In particular, these modification techniques tend to produce
mechanical or "buzzy" sounding speech, especially, when the
difference between the required prosody and the recorded one is
large.
[0011] Thus, it would be desirable to be able to select a stored
unit that provides good prosody without modification or only with
minimal modification.
[0012] However, because of memory limitations, samples cannot be
stored for all of the possible prosodic contexts in which a speech
unit may be used. Instead, a limited set of samples must be
selected for storage. Because of this, the performance of a system
that uses stored samples with limited prosody modification is
dependent on what samples are stored.
[0013] US patent application publication No. 2004/0148171, assigned
to Microsoft, suggests dealing with this problem by recording a
very large corpus, for instance, a corpus containing about 97
million Chinese Characters, and selecting from this corpus a
limited set of sentences, identified to include the most necessary
`context vectors`. Only speech samples from the selected units are
stored.
[0014] U.S. Pat. No. 6,829,581 discloses synthesizing speech by a
synthesizer based on prosody prediction rules, and then asking a
reader to imitate the synthesized speech. The reader is asked to
preserve the nuance of the utterance as spoken by the synthesizer
and to follow the location of the peaks and dips in the intonation
while trying to still sound natural. The speaker sees the text of
the sentence, hears it synthesized two to three times, and records
it. Speech segments taken from speech recorded in this way are
concatentated to synthesize speech of other sentences. The method
is described in the patent as circumventing the need to concatenate
dissimilar speech units to each other.
[0015] U.S. Pat. No. 5,915,237 discloses a speech encoding system
for encoding a digitized speech signal into a standard digital
format, such as MIDI.
[0016] US Patent Application Publication No. 2006/0069567 describe
TTS systems based on voice-files, comprising speech samples taken
from words spoken by a particular speaker. In one example, the
speaker reads the words from a pronunciation dictionary.
GLOSSARY
[0017] The following terms will be used throughout the description
and claims and should be understood in accordance with the
invention to mean as follows:
[0018] A speech segment--a sequence of phonemes comprising a
central phoneme pronounced by a human in a specific phonemic
context and with specific musical parameters. The number of
preceding phonemes is not necessarily equal to the number of the
following phonemes, so the central phoneme is not necessarily
exactly in the center of a speech segment. In an exemplary
embodiment of the invention, a speech segment has a central
phoneme, one half-phoneme preceding it and one half-phoneme
following it. Such speech segment is known in the art as a
triphone.
[0019] A speech sample--a recording of a speech segment, associated
with indicators that are indicative of the central phoneme, the
phonemic context in which it was spoken, and the musical parameters
characterizing the recorded pronunciation of the central
phoneme.
[0020] Phonemic context is the speech segment absent the central
phoneme. The phonemic context includes at least one half phoneme
preceding the central phoneme and at least one half phoneme
following the central phoneme.
[0021] Musical parameter of a central phoneme is defined by at
least two variables characterizing the pronunciation of the central
phoneme. Optionally, these parameters comprise two or more of a
pitch curve, pitch perception, duration and volume.

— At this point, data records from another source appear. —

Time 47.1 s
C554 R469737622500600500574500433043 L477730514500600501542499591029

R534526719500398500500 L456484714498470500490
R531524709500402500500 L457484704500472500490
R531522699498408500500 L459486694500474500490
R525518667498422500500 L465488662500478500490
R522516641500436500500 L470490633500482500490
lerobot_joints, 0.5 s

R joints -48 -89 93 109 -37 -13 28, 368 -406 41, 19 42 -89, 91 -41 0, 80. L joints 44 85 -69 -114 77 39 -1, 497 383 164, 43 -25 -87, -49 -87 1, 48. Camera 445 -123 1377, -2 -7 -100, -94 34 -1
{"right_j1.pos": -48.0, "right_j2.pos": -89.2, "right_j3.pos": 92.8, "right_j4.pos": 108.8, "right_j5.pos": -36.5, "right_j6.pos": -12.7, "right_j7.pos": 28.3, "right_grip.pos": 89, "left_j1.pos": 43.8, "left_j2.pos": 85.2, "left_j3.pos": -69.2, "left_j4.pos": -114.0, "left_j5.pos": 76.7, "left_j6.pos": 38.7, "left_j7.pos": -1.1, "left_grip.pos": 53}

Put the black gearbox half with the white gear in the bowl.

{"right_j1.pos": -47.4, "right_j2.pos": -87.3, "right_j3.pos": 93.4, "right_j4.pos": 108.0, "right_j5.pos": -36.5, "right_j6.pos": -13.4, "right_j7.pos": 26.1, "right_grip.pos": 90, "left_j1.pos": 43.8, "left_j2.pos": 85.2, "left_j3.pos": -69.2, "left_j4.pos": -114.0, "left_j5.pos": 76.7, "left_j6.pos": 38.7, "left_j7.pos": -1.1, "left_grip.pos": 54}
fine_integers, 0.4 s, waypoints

[0022] Musical index--a discrete musical parameter indicator,
indicative of a range, within which a musical parameter of a
central phoneme is pronounced. In an exemplary embodiment of the
invention, a speech sample has at least two musical indexes, and
each musical index optionally has a limited number of discrete
allowed values. This way, recordings having slightly different
pitches, for instance, may all be indexed with pitch index of the
same value, say, "high pitch". By this, the infinite variety of
human expression may be quantized to a limited number of musical
parameters.
[0023] If a phoneme pronounced in a specific value of a musical
parameter within the range indicated by the index is required for
generating speech from a given text, the phoneme may be provided by
processing a recording of the same phoneme and the appropriate
musical index with digital signal processing (DSP). Optionally, the
indexed ranges are narrow enough such that DSP required for taking
a recording from its original value to any other value within the
indexed range does not result in noticeable degradation of the
audio quality of the sound.
[0024] Musical vector--the `tone` in which a phoneme, indexed with
musical indexes of given values, is pronounced, regardless of the
identity of the phoneme and its phonemic context. For instance, in
an embodiment of the invention, all phonemes pronounced with high
pitch perception, flat pitch curve, long duration, and low volume
have the same musical vector, while phonemes pronounced with low
pitch perception, flat pitch curve, long duration, and low volume
have another musical vector. The musical vector may be denoted by a
vector of the musical indexes.
SUMMARY
[0025] An aspect of some embodiments of the invention relates to a
method for obtaining a speech samples library.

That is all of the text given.